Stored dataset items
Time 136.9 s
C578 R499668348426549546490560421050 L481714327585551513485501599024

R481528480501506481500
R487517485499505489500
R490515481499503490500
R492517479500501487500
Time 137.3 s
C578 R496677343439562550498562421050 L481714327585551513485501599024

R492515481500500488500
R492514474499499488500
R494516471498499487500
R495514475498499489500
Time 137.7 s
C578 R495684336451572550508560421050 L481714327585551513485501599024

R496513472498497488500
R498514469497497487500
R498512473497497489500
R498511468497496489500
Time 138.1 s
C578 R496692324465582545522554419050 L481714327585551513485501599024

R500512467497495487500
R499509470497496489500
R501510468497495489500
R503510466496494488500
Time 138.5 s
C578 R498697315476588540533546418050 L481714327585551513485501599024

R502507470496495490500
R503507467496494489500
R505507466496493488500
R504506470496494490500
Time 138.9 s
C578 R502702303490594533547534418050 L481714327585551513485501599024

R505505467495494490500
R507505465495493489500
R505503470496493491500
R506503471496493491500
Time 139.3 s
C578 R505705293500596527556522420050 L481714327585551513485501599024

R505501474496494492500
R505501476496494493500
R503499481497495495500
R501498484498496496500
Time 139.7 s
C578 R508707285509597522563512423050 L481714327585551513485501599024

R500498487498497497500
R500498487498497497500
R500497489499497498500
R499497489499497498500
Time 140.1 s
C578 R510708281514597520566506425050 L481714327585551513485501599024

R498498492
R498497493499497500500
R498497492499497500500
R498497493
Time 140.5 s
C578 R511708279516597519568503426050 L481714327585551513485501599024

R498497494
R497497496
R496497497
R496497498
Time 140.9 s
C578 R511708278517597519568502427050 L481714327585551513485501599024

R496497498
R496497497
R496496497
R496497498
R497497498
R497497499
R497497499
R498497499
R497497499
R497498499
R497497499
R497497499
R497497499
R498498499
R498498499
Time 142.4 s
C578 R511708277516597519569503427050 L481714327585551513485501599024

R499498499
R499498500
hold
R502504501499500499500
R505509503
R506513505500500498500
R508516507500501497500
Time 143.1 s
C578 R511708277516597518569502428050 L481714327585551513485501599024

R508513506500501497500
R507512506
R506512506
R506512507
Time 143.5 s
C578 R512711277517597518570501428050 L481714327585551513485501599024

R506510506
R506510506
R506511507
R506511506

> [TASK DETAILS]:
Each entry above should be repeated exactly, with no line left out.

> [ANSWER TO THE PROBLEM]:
Time 136.9 s
C578 R499668348426549546490560421050 L481714327585551513485501599024

R481528480501506481500
R487517485499505489500
R490515481499503490500
R492517479500501487500
Time 137.3 s
C578 R496677343439562550498562421050 L481714327585551513485501599024

R492515481500500488500
R492514474499499488500
R494516471498499487500
R495514475498499489500
Time 137.7 s
C578 R495684336451572550508560421050 L481714327585551513485501599024

R496513472498497488500
R498514469497497487500
R498512473497497489500
R498511468497496489500
Time 138.1 s
C578 R496692324465582545522554419050 L481714327585551513485501599024

R500512467497495487500
R499509470497496489500
R501510468497495489500
R503510466496494488500
Time 138.5 s
C578 R498697315476588540533546418050 L481714327585551513485501599024

R502507470496495490500
R503507467496494489500
R505507466496493488500
R504506470496494490500
Time 138.9 s
C578 R502702303490594533547534418050 L481714327585551513485501599024

R505505467495494490500
R507505465495493489500
R505503470496493491500
R506503471496493491500
Time 139.3 s
C578 R505705293500596527556522420050 L481714327585551513485501599024

R505501474496494492500
R505501476496494493500
R503499481497495495500
R501498484498496496500
Time 139.7 s
C578 R508707285509597522563512423050 L481714327585551513485501599024

R500498487498497497500
R500498487498497497500
R500497489499497498500
R499497489499497498500
Time 140.1 s
C578 R510708281514597520566506425050 L481714327585551513485501599024

R498498492
R498497493499497500500
R498497492499497500500
R498497493
Time 140.5 s
C578 R511708279516597519568503426050 L481714327585551513485501599024

R498497494
R497497496
R496497497
R496497498
Time 140.9 s
C578 R511708278517597519568502427050 L481714327585551513485501599024

R496497498
R496497497
R496496497
R496497498
R497497498
R497497499
R497497499
R498497499
R497497499
R497498499
R497497499
R497497499
R497497499
R498498499
R498498499
Time 142.4 s
C578 R511708277516597519569503427050 L481714327585551513485501599024

R499498499
R499498500
hold
R502504501499500499500
R505509503
R506513505500500498500
R508516507500501497500
Time 143.1 s
C578 R511708277516597518569502428050 L481714327585551513485501599024

R508513506500501497500
R507512506
R506512506
R506512507
Time 143.5 s
C578 R512711277517597518570501428050 L481714327585551513485501599024

R506510506
R506510506
R506511507
R506511506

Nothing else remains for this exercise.